We propose a new measure of variability in the tail of a distribution by applying a Box–Cox transformation of parameter $$p \ge 0$$ p ≥ 0 to the tail-Gini functional. It is shown that the so-called Box–Cox Tail Gini Variability measure is a valid variability measure whose condition of existence may be as weak as necessary thanks to the tuning parameter p. The tail behaviour of the measure is investigated under a general extreme-value condition on the distribution tail. We then show how to estimate the Box–Cox Tail Gini Variability measure within the range of the data. These methods provide us with basic estimators that are then extrapolated using the extreme-value assumption to estimate the variability in the very far tails.
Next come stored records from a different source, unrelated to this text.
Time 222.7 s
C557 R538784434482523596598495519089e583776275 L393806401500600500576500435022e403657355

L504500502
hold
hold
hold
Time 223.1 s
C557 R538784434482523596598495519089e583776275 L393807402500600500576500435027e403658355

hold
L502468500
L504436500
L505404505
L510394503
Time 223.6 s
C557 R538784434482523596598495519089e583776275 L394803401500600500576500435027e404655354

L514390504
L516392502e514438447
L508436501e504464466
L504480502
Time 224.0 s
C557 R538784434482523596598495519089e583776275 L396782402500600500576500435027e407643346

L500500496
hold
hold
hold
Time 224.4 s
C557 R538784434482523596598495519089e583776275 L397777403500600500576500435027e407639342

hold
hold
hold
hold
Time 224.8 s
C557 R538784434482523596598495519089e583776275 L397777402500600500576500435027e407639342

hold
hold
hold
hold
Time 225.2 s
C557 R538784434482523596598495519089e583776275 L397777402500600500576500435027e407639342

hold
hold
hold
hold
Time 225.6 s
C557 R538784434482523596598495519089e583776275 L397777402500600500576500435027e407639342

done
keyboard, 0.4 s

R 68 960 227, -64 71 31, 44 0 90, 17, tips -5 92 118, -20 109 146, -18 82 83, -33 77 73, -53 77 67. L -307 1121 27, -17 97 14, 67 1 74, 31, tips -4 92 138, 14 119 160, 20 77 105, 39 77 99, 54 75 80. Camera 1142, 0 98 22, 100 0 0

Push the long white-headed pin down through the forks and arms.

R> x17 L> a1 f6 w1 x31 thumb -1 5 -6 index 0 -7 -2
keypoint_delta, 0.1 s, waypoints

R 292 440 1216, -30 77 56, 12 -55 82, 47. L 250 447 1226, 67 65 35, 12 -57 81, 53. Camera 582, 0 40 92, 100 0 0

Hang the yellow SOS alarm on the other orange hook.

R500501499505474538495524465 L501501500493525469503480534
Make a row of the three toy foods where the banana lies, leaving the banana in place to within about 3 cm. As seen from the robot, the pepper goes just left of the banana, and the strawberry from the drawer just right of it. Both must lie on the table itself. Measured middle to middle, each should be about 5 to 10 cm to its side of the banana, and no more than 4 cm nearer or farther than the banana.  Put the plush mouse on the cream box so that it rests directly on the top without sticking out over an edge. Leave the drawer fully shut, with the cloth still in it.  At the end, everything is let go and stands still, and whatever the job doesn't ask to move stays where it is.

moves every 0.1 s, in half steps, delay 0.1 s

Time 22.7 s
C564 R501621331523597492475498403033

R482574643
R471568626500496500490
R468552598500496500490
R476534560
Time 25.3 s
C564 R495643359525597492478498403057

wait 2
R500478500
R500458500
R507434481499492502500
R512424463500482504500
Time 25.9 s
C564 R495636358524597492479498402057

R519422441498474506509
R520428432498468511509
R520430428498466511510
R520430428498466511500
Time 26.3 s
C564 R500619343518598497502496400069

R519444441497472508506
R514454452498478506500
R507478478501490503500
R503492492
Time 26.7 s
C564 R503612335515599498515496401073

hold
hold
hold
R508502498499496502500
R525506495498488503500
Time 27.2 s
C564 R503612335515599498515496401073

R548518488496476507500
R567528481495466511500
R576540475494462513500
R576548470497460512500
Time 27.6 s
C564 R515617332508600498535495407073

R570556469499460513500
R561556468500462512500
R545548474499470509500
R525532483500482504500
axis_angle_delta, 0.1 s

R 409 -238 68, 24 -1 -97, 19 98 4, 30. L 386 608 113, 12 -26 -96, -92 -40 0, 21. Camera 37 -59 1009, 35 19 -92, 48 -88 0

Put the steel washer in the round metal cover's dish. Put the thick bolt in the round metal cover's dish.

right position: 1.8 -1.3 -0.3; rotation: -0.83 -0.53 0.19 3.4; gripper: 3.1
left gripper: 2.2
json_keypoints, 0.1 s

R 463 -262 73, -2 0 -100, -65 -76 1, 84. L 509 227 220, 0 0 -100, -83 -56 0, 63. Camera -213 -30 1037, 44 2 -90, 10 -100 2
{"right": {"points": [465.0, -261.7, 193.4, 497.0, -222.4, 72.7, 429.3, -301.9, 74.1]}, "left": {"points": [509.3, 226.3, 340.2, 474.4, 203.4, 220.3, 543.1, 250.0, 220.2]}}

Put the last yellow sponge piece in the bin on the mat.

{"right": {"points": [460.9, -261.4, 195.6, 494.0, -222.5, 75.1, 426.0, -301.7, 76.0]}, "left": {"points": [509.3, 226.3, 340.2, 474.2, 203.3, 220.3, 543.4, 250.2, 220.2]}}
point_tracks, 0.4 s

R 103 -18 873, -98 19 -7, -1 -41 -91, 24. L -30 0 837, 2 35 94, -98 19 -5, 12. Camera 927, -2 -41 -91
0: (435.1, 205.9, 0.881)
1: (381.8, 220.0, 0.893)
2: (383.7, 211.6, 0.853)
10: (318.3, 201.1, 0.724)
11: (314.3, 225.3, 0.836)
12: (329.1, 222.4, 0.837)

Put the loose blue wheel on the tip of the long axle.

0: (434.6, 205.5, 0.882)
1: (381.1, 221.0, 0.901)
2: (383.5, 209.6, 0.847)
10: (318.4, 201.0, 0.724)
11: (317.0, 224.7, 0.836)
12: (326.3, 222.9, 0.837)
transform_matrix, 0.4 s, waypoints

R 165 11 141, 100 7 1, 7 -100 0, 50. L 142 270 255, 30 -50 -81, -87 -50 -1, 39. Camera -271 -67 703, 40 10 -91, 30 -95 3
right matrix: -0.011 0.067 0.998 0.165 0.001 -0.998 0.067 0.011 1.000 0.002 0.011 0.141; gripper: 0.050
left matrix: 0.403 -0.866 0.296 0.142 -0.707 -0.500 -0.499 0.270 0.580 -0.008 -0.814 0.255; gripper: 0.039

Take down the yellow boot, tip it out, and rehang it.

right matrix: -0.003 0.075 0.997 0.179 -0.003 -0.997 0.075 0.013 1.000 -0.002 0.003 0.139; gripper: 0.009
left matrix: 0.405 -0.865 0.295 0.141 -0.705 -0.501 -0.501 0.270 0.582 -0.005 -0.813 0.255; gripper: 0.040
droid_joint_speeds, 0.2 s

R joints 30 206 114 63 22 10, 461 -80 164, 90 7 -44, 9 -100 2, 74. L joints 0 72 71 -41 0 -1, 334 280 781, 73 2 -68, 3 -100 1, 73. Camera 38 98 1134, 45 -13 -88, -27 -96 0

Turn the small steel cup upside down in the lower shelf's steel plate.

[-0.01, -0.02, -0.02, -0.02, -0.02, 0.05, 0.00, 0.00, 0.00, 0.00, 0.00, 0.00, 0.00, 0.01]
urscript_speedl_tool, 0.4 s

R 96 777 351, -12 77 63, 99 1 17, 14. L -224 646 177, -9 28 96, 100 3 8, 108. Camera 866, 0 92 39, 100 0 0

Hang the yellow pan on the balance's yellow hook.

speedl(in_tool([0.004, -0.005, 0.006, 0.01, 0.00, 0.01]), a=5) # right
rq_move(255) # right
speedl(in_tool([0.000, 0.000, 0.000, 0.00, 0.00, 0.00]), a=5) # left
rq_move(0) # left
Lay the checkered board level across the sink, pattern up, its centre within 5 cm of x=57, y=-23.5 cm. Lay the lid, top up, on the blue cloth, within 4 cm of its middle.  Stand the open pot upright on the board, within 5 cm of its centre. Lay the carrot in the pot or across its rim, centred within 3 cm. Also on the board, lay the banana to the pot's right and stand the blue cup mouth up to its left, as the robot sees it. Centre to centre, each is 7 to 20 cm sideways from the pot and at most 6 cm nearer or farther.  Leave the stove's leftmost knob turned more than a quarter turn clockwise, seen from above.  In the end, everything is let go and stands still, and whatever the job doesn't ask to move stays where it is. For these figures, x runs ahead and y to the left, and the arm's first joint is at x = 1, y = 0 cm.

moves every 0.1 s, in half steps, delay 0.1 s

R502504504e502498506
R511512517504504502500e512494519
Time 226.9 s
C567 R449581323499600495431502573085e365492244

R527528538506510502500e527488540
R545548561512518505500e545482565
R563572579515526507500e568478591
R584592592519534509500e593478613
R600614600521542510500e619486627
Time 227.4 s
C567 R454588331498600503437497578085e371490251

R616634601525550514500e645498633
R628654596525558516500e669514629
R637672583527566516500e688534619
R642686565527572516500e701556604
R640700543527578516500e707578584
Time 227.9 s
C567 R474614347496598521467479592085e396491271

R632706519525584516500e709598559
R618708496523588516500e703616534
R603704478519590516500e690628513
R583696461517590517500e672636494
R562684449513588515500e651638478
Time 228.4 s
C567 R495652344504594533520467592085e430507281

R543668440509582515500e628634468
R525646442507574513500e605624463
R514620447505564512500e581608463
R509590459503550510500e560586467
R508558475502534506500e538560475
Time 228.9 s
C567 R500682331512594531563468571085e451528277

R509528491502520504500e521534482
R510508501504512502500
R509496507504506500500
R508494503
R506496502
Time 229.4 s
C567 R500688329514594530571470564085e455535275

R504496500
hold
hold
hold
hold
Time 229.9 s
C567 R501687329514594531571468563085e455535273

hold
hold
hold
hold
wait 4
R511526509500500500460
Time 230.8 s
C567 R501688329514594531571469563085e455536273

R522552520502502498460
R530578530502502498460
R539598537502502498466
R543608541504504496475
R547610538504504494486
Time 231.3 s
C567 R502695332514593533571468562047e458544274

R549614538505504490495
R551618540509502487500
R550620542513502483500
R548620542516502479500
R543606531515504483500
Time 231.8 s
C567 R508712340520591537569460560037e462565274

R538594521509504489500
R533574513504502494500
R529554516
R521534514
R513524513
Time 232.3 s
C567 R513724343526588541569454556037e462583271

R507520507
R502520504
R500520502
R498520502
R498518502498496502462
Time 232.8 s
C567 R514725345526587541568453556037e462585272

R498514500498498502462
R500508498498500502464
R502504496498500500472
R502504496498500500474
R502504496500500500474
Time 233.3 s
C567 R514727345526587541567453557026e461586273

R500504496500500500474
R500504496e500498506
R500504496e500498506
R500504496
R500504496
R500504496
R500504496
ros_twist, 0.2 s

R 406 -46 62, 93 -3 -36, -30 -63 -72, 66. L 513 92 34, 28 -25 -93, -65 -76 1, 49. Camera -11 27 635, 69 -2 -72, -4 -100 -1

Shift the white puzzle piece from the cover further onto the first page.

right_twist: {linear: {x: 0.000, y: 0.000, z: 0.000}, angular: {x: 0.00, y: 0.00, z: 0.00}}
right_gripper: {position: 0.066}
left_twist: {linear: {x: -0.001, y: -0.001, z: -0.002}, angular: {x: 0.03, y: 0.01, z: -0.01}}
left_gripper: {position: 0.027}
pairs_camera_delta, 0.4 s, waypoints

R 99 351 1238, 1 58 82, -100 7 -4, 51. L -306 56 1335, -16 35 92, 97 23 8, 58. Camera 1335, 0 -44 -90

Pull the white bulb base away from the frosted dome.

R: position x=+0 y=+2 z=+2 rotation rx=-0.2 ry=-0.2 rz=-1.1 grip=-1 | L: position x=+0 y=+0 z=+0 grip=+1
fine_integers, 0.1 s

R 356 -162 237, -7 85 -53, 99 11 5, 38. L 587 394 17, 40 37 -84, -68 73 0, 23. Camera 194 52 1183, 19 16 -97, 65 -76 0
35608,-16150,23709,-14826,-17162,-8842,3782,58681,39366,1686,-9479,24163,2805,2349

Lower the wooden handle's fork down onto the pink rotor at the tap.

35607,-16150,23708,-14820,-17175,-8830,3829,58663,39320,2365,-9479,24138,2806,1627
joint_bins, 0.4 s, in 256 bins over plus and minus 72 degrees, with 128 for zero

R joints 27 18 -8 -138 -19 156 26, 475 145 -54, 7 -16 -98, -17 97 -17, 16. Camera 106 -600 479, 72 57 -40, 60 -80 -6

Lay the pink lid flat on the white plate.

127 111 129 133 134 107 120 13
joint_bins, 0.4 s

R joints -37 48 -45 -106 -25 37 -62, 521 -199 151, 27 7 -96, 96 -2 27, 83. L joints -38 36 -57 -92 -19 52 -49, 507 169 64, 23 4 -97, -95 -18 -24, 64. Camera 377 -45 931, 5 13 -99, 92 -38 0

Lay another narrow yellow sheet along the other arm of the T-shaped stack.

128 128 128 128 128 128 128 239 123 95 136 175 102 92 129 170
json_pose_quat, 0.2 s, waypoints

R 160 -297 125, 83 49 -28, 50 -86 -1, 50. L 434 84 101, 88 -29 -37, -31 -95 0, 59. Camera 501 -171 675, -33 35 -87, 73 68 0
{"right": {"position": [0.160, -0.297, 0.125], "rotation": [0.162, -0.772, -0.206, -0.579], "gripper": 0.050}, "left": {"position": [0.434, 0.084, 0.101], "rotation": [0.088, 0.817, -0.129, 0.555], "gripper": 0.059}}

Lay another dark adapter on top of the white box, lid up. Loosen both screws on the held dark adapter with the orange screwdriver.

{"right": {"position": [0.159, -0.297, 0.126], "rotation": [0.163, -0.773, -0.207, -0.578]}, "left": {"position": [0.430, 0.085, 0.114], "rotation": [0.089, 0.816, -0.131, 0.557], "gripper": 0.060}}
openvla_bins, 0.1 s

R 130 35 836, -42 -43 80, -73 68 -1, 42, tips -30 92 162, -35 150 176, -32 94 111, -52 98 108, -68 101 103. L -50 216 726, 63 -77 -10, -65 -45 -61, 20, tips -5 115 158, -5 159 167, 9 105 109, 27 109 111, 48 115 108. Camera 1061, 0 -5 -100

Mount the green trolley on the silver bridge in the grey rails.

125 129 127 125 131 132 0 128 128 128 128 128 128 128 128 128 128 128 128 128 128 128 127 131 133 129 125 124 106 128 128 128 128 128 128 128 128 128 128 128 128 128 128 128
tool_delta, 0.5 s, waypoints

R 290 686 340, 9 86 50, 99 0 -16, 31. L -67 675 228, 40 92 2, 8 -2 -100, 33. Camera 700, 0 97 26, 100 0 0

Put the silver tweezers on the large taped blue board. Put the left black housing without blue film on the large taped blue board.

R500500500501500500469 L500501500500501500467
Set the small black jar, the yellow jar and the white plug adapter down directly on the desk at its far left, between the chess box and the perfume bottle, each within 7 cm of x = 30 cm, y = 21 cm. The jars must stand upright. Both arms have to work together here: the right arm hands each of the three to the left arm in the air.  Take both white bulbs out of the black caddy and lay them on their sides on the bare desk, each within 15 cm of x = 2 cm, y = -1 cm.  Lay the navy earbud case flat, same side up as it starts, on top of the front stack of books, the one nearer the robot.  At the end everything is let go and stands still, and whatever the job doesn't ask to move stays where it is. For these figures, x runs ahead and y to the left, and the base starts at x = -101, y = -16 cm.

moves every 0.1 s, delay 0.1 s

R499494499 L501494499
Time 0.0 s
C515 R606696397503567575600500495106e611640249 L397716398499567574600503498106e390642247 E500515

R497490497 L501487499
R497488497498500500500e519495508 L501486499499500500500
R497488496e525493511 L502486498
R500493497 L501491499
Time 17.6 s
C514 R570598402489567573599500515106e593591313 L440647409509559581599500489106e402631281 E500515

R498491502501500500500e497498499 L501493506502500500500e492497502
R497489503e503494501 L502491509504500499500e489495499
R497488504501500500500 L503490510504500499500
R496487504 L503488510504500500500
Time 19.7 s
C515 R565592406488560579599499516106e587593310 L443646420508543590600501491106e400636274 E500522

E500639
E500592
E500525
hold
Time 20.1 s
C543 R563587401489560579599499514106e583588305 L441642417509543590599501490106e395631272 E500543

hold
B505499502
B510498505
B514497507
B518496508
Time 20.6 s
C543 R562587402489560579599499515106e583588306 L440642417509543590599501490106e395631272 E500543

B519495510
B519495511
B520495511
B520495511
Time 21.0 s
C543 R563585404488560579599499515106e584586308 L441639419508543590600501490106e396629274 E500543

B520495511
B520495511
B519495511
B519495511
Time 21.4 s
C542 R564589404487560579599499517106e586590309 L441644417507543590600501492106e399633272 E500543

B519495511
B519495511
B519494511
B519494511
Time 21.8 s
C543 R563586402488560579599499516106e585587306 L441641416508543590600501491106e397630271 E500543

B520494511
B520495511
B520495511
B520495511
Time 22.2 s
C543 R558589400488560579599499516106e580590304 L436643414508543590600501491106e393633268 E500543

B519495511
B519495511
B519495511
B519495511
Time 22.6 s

The finite sample behaviour of the estimators is illustrated both on simulated and real data.

Suggested Citation

  • Laurent Gardes & Stéphane Girard, 2021. "On the estimation of the variability in the distribution tail," TEST: An Official Journal of the Spanish Society of Statistics and Operations Research, Springer;Sociedad de Estadística e Investigación Operativa, vol. 30(4), pages 884-907, December.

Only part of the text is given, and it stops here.